Hi, Thanks for trying this project. I have just train the model and deployed it in the app and could it see it working as expected (at least the prediction) Does the model work on the server? I mean, does the predictions work on this project with the model?

If it does, could you try training the model again? The system is not very stable (please note this is a PoC) due to the use of images in Android but those NaN are not expected

If nothing else works, could you send me the model to at gmail?
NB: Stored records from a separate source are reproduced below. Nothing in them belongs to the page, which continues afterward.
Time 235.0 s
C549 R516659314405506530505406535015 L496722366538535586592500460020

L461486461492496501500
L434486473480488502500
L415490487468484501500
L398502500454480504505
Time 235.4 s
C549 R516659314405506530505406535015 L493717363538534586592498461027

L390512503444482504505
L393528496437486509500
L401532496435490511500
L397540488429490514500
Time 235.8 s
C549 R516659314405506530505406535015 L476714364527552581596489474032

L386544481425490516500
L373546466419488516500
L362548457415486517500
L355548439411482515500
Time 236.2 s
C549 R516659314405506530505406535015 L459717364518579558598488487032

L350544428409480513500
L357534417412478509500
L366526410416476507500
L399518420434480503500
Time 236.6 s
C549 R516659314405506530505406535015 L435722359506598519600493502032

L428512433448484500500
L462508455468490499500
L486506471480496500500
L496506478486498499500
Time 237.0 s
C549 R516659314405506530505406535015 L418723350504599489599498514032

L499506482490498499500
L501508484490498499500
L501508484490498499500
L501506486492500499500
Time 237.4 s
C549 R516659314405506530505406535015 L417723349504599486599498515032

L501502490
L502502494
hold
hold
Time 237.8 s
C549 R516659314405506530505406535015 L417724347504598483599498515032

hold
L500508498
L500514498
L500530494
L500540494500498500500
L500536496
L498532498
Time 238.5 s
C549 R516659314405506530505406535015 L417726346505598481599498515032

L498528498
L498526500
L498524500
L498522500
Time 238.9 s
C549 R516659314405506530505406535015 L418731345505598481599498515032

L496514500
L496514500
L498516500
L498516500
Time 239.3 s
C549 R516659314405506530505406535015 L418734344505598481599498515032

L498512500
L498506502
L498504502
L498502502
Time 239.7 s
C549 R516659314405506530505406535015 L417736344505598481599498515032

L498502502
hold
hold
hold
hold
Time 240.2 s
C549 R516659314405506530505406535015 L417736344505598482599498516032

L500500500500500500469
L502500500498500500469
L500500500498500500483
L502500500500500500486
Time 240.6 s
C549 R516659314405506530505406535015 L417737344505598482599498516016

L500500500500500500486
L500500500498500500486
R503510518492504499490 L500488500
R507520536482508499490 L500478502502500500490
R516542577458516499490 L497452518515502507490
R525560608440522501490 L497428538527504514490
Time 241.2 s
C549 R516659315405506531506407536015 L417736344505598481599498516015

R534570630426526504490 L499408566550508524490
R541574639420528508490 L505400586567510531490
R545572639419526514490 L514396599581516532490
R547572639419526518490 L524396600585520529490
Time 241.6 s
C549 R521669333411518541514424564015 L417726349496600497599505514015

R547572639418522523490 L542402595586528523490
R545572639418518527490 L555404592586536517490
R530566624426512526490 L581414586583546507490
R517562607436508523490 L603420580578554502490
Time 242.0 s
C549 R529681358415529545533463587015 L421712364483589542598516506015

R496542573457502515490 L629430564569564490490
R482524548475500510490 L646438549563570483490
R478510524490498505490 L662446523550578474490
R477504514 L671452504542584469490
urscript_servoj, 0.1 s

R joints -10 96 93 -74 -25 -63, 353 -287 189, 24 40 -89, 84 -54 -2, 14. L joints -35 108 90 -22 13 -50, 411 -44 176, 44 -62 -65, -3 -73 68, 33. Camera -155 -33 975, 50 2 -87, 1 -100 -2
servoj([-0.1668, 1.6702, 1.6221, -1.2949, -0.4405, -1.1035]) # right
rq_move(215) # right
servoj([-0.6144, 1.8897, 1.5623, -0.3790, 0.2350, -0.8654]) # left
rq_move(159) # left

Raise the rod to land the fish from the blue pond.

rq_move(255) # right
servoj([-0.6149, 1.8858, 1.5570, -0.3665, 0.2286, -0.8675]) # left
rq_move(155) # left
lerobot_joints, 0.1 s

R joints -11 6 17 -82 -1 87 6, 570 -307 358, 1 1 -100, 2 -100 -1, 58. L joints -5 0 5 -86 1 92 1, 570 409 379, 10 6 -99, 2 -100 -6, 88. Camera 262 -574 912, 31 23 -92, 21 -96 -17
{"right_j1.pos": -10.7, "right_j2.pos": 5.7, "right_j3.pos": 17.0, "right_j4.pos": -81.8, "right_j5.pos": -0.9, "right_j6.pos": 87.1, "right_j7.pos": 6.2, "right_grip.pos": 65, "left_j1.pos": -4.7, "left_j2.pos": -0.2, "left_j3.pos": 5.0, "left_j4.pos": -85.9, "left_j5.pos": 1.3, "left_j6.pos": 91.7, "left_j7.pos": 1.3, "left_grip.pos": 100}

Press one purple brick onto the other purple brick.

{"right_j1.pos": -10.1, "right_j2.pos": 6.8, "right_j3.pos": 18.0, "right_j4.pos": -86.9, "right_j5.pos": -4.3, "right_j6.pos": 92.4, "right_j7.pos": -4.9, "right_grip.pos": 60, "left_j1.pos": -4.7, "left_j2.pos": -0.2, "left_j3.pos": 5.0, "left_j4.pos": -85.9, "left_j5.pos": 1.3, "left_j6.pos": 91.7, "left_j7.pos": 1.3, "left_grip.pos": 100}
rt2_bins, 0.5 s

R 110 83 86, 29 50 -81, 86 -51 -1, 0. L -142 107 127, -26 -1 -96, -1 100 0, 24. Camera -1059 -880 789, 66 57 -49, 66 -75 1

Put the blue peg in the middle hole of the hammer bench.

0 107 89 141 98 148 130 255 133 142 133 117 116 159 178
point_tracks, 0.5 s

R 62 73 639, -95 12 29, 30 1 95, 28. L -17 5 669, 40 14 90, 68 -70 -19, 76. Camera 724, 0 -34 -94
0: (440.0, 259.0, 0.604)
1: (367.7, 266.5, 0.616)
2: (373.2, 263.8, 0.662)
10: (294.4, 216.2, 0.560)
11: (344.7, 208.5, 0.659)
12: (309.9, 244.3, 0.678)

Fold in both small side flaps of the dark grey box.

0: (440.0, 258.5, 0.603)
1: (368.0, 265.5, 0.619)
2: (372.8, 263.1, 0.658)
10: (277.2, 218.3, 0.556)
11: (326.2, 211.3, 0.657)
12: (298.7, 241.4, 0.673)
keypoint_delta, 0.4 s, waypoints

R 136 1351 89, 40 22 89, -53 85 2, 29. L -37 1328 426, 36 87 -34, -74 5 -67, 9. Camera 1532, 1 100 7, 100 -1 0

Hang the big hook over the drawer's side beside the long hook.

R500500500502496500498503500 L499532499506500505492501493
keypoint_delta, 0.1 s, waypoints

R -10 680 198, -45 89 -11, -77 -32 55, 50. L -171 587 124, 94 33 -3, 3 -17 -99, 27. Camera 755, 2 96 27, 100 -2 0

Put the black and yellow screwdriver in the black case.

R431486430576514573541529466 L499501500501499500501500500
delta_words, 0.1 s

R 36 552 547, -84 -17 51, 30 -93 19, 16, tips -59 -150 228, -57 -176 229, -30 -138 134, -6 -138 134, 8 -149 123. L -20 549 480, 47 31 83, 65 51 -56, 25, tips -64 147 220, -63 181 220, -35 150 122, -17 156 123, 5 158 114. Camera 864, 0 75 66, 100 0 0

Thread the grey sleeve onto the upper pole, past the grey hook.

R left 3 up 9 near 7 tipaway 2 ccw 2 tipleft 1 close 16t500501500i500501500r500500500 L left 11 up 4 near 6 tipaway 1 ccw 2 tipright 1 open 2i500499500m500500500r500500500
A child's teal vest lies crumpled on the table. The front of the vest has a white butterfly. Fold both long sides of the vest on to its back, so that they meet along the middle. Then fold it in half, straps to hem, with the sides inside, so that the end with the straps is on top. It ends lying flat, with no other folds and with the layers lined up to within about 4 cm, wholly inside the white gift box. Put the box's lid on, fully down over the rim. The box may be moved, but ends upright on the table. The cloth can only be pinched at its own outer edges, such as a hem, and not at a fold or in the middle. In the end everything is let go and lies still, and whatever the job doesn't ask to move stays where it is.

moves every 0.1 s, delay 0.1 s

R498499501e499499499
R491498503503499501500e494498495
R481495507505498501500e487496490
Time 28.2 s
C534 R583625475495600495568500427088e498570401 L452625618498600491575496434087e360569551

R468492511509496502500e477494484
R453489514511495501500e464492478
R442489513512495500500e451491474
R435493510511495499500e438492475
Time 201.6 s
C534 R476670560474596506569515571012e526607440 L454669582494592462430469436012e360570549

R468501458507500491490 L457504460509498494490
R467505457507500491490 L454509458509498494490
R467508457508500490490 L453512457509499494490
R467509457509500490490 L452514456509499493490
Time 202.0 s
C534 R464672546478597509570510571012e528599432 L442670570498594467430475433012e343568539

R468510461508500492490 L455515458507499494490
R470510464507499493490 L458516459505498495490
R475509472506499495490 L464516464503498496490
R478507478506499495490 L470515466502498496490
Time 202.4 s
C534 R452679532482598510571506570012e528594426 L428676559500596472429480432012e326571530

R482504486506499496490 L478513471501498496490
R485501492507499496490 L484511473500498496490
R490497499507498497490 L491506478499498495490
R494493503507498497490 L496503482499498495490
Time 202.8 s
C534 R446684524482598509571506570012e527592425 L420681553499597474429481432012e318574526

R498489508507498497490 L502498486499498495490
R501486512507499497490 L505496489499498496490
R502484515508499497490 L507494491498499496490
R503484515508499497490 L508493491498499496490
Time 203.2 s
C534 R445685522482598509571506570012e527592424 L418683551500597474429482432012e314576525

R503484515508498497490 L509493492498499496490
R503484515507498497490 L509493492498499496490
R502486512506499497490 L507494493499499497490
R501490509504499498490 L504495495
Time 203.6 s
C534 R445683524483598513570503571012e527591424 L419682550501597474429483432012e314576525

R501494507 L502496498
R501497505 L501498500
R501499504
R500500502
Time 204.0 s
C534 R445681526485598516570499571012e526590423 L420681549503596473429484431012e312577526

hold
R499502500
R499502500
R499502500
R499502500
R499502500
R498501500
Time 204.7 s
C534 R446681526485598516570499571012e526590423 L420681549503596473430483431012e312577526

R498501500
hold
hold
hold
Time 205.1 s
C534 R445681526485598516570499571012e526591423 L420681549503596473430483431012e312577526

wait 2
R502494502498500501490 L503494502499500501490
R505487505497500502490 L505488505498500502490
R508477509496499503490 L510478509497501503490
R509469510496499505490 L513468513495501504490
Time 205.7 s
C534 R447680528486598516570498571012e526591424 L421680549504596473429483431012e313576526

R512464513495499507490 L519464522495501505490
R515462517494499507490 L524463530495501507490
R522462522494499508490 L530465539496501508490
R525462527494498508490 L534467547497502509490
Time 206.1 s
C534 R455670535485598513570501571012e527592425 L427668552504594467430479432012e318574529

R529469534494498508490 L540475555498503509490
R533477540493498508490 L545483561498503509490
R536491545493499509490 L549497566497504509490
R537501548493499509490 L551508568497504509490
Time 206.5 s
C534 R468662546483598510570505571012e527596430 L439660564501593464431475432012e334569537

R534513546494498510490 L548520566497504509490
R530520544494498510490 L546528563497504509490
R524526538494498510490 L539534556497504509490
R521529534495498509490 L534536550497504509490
SawsanAbdulRahman commented 5 years ago

I figured out that the server sometimes generate good models (cifar_federated of 4825 KB) that works fine on the mobile device and sometimes it doesn't (cifar_federated of 7KB) where it shows NaN values on the clients. Yet in both cases, the eval function on the server side doesn't work, i get the following error: =====eval model======== Exception in thread "main" java.lang.reflect.InvocationTargetException at sun.reflect.NativeMethodAccessorImpl.invoke0(Native Method) at sun.reflect.NativeMethodAccessorImpl.invoke(NativeMethodAccessorImpl.java:62) at sun.reflect.DelegatingMethodAccessorImpl.invoke(DelegatingMethodAccessorImpl.java:43) at java.lang.reflect.Method.invoke(Method.java:497) at com.intellij.rt.execution.CommandLineWrapper.main(CommandLineWrapper.java:67) Caused by: java.lang.IllegalArgumentException: bound must be positive at java.util.Random.nextInt(Random.java:388) at org.nd4j.linalg.util.ArrayUtil.buildInterleavedVector(ArrayUtil.java:1679) at org.nd4j.linalg.cpu.nativecpu.CpuNDArrayFactory.shuffle(CpuNDArrayFactory.java:814) at org.nd4j.linalg.factory.Nd4j.shuffle(Nd4j.java:452) at org.nd4j.linalg.dataset.DataSet.shuffle(DataSet.java:619) at org.datavec.image.loader.CifarLoader.convertDataSet(CifarLoader.java:380) at org.datavec.image.loader.CifarLoader.next(CifarLoader.java:424) at org.datavec.image.loader.CifarLoader.next(CifarLoader.java:392) at org.deeplearning4j.datasets.iterator.impl.CifarDataSetIterator.next(CifarDataSetIterator.java:110) at com.mccorby.photolabeller.ml.trainer.CifarTrainer.eval(CifarTrainer.kt:100) at com.mccorby.photolabeller.ml.MainKt.main(Main.kt:39) ... 5 more

koustabhdolui commented 5 years ago

Hello @mccorby and @SawsanAbdulRahman. Great work @mccorby to implement Federated Learning. I came across your article on proandroiddev. I am trying to work with this repository. However, I am unable to make it run. Can you suggest what configuration I should choose on IntelliJ? com.mccorby.photolabeller.ml.MainKt as the main class does not work. I get an error saying com.mccorby.photolabeller.ml.MainKt is not found in module "PhotoLabellerServer".